The BBC reported in October 2011 on a spate of self-immolations at the monastery by monks and nuns protesting PRC rule and the accompanying restrictions on human rights and religious freedom. Included among the victims was 17-year-old Kelsang Wangchuk, who self-immolated on 3 October. On 17 October, a Buddhist nun named Tenzin Wangmo became the first female self-immolation victim in Aba, and the ninth of the year.

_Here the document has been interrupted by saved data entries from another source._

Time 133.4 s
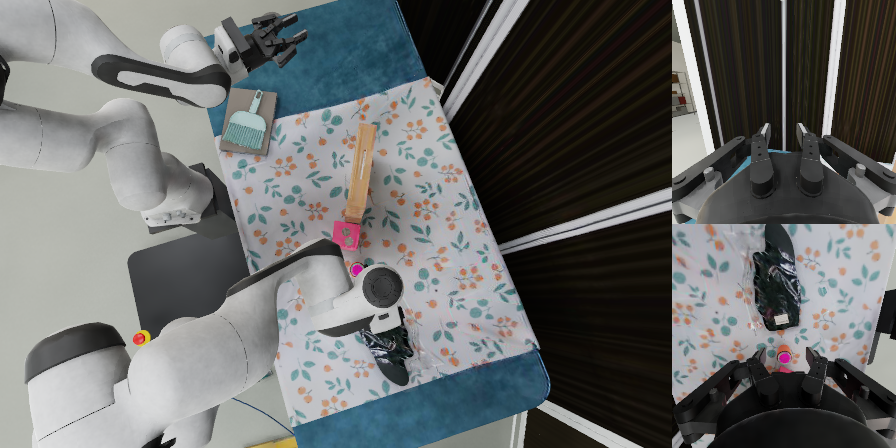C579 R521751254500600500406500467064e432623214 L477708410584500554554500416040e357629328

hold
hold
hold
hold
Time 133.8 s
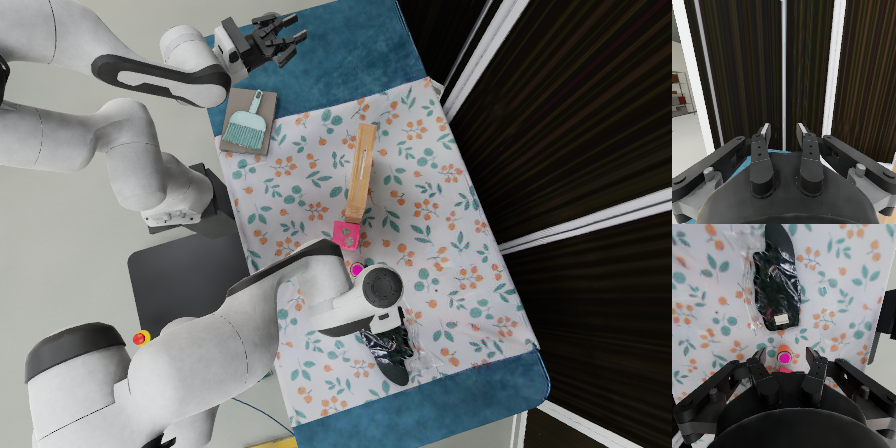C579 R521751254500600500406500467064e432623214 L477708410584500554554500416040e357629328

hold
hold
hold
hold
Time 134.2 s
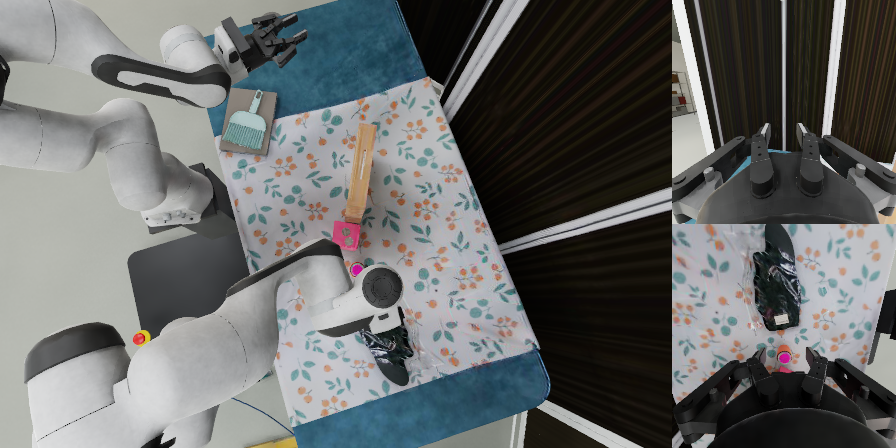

In response to the rise in protests, PRC authorities reportedly detained some monks in compulsory reeducation-through-labour and detention facilities, leading the monastery's population to decline from 2,500 to 600, from March to October 2011. Police and military surveillance in the area has escalated, and some monks have been sentenced to prison

Another report by the International Campaign for Tibet states the frequency of self-immolations in Ngaba lessened from 2014 to 2018, then solo protests began by those often carrying outlawed images of the Dalai Lama along a road where many self-immolations occurred. The road is called "Heroes, or Martyrs, Street" by the monks.

Arrests of monks at Ngawa Kirti Gompa continued in 2017 and 2018, after which three monks, Thubpa, Lobsang Dorje, and Lobsang Thamke, were reported to have disappeared into Chinese custody.